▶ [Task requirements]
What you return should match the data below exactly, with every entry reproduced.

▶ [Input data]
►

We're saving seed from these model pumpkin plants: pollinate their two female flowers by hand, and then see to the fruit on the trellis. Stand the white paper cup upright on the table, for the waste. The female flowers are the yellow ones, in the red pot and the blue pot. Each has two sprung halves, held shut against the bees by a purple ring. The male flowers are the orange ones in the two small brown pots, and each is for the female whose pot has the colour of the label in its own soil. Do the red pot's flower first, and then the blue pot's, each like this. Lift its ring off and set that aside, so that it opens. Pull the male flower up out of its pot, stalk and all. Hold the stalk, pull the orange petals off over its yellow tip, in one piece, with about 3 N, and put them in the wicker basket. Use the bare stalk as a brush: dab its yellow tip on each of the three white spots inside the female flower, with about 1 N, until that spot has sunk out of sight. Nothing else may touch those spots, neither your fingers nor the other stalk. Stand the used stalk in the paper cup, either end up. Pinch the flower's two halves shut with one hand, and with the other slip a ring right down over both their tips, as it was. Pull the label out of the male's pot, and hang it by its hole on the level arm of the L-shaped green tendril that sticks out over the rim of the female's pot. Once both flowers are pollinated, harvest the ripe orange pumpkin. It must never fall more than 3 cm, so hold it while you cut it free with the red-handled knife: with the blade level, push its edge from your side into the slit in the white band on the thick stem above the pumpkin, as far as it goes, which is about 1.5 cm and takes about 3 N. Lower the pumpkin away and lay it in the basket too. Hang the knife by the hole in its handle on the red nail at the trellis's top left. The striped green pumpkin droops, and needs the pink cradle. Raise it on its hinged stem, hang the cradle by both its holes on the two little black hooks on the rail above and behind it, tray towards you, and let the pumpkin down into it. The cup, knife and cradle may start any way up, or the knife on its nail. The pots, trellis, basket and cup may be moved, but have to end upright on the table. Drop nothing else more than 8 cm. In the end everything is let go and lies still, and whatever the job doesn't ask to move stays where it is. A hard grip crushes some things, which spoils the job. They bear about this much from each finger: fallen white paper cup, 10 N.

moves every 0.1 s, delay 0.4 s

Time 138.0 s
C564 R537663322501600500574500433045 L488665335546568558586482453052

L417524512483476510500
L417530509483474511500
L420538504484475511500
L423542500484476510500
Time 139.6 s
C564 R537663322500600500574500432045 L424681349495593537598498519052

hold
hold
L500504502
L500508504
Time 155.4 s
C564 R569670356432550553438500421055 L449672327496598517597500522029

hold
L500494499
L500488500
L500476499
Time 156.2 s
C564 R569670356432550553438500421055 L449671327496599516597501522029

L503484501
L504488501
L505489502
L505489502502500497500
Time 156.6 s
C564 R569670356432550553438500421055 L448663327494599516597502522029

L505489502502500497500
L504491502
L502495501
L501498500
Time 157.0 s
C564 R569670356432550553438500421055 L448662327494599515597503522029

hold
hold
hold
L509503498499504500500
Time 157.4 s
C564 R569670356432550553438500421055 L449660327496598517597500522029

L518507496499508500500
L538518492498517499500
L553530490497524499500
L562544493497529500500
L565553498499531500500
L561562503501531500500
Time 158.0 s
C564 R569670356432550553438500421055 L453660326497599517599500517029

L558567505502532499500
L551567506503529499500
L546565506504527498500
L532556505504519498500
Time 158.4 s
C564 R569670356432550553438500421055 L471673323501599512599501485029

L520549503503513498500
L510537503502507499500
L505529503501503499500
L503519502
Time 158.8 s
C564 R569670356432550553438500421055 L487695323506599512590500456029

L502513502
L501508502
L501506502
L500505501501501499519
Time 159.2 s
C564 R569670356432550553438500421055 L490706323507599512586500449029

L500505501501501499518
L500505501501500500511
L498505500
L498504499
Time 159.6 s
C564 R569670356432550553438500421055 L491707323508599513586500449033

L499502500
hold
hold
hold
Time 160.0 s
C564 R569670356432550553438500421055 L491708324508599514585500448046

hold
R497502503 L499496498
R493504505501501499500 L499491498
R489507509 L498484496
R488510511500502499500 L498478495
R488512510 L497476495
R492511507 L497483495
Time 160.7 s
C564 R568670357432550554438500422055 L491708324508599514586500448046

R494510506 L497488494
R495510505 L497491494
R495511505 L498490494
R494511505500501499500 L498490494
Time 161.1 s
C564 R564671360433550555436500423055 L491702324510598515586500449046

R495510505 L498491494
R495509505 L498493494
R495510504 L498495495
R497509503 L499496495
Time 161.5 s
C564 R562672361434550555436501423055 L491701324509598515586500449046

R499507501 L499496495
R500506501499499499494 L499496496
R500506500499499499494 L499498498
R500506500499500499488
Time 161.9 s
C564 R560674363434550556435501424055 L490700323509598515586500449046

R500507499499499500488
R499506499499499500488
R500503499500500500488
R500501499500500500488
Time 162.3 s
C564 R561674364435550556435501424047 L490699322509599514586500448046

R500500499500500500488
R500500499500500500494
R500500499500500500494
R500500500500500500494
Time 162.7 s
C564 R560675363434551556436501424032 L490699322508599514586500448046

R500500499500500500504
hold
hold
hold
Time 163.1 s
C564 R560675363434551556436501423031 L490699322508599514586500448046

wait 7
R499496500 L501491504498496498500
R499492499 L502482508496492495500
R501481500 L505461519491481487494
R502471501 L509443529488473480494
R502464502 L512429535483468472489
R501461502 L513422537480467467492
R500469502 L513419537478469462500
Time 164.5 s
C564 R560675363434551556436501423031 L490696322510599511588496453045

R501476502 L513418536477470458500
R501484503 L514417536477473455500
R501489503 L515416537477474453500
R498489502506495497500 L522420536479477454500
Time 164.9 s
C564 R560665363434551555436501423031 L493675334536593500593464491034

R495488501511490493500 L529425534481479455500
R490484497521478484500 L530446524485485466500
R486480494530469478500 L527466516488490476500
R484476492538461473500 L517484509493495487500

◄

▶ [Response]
We're saving seed from these model pumpkin plants: pollinate their two female flowers by hand, and then see to the fruit on the trellis. Stand the white paper cup upright on the table, for the waste. The female flowers are the yellow ones, in the red pot and the blue pot. Each has two sprung halves, held shut against the bees by a purple ring. The male flowers are the orange ones in the two small brown pots, and each is for the female whose pot has the colour of the label in its own soil. Do the red pot's flower first, and then the blue pot's, each like this. Lift its ring off and set that aside, so that it opens. Pull the male flower up out of its pot, stalk and all. Hold the stalk, pull the orange petals off over its yellow tip, in one piece, with about 3 N, and put them in the wicker basket. Use the bare stalk as a brush: dab its yellow tip on each of the three white spots inside the female flower, with about 1 N, until that spot has sunk out of sight. Nothing else may touch those spots, neither your fingers nor the other stalk. Stand the used stalk in the paper cup, either end up. Pinch the flower's two halves shut with one hand, and with the other slip a ring right down over both their tips, as it was. Pull the label out of the male's pot, and hang it by its hole on the level arm of the L-shaped green tendril that sticks out over the rim of the female's pot. Once both flowers are pollinated, harvest the ripe orange pumpkin. It must never fall more than 3 cm, so hold it while you cut it free with the red-handled knife: with the blade level, push its edge from your side into the slit in the white band on the thick stem above the pumpkin, as far as it goes, which is about 1.5 cm and takes about 3 N. Lower the pumpkin away and lay it in the basket too. Hang the knife by the hole in its handle on the red nail at the trellis's top left. The striped green pumpkin droops, and needs the pink cradle. Raise it on its hinged stem, hang the cradle by both its holes on the two little black hooks on the rail above and behind it, tray towards you, and let the pumpkin down into it. The cup, knife and cradle may start any way up, or the knife on its nail. The pots, trellis, basket and cup may be moved, but have to end upright on the table. Drop nothing else more than 8 cm. In the end everything is let go and lies still, and whatever the job doesn't ask to move stays where it is. A hard grip crushes some things, which spoils the job. They bear about this much from each finger: fallen white paper cup, 10 N.

moves every 0.1 s, delay 0.4 s

Time 138.0 s
C564 R537663322501600500574500433045 L488665335546568558586482453052

L417524512483476510500
L417530509483474511500
L420538504484475511500
L423542500484476510500
Time 139.6 s
C564 R537663322500600500574500432045 L424681349495593537598498519052

hold
hold
L500504502
L500508504
Time 155.4 s
C564 R569670356432550553438500421055 L449672327496598517597500522029

hold
L500494499
L500488500
L500476499
Time 156.2 s
C564 R569670356432550553438500421055 L449671327496599516597501522029

L503484501
L504488501
L505489502
L505489502502500497500
Time 156.6 s
C564 R569670356432550553438500421055 L448663327494599516597502522029

L505489502502500497500
L504491502
L502495501
L501498500
Time 157.0 s
C564 R569670356432550553438500421055 L448662327494599515597503522029

hold
hold
hold
L509503498499504500500
Time 157.4 s
C564 R569670356432550553438500421055 L449660327496598517597500522029

L518507496499508500500
L538518492498517499500
L553530490497524499500
L562544493497529500500
L565553498499531500500
L561562503501531500500
Time 158.0 s
C564 R569670356432550553438500421055 L453660326497599517599500517029

L558567505502532499500
L551567506503529499500
L546565506504527498500
L532556505504519498500
Time 158.4 s
C564 R569670356432550553438500421055 L471673323501599512599501485029

L520549503503513498500
L510537503502507499500
L505529503501503499500
L503519502
Time 158.8 s
C564 R569670356432550553438500421055 L487695323506599512590500456029

L502513502
L501508502
L501506502
L500505501501501499519
Time 159.2 s
C564 R569670356432550553438500421055 L490706323507599512586500449029

L500505501501501499518
L500505501501500500511
L498505500
L498504499
Time 159.6 s
C564 R569670356432550553438500421055 L491707323508599513586500449033

L499502500
hold
hold
hold
Time 160.0 s
C564 R569670356432550553438500421055 L491708324508599514585500448046

hold
R497502503 L499496498
R493504505501501499500 L499491498
R489507509 L498484496
R488510511500502499500 L498478495
R488512510 L497476495
R492511507 L497483495
Time 160.7 s
C564 R568670357432550554438500422055 L491708324508599514586500448046

R494510506 L497488494
R495510505 L497491494
R495511505 L498490494
R494511505500501499500 L498490494
Time 161.1 s
C564 R564671360433550555436500423055 L491702324510598515586500449046

R495510505 L498491494
R495509505 L498493494
R495510504 L498495495
R497509503 L499496495
Time 161.5 s
C564 R562672361434550555436501423055 L491701324509598515586500449046

R499507501 L499496495
R500506501499499499494 L499496496
R500506500499499499494 L499498498
R500506500499500499488
Time 161.9 s
C564 R560674363434550556435501424055 L490700323509598515586500449046

R500507499499499500488
R499506499499499500488
R500503499500500500488
R500501499500500500488
Time 162.3 s
C564 R561674364435550556435501424047 L490699322509599514586500448046

R500500499500500500488
R500500499500500500494
R500500499500500500494
R500500500500500500494
Time 162.7 s
C564 R560675363434551556436501424032 L490699322508599514586500448046

R500500499500500500504
hold
hold
hold
Time 163.1 s
C564 R560675363434551556436501423031 L490699322508599514586500448046

wait 7
R499496500 L501491504498496498500
R499492499 L502482508496492495500
R501481500 L505461519491481487494
R502471501 L509443529488473480494
R502464502 L512429535483468472489
R501461502 L513422537480467467492
R500469502 L513419537478469462500
Time 164.5 s
C564 R560675363434551556436501423031 L490696322510599511588496453045

R501476502 L513418536477470458500
R501484503 L514417536477473455500
R501489503 L515416537477474453500
R498489502506495497500 L522420536479477454500
Time 164.9 s
C564 R560665363434551555436501423031 L493675334536593500593464491034

R495488501511490493500 L529425534481479455500
R490484497521478484500 L530446524485485466500
R486480494530469478500 L527466516488490476500
R484476492538461473500 L517484509493495487500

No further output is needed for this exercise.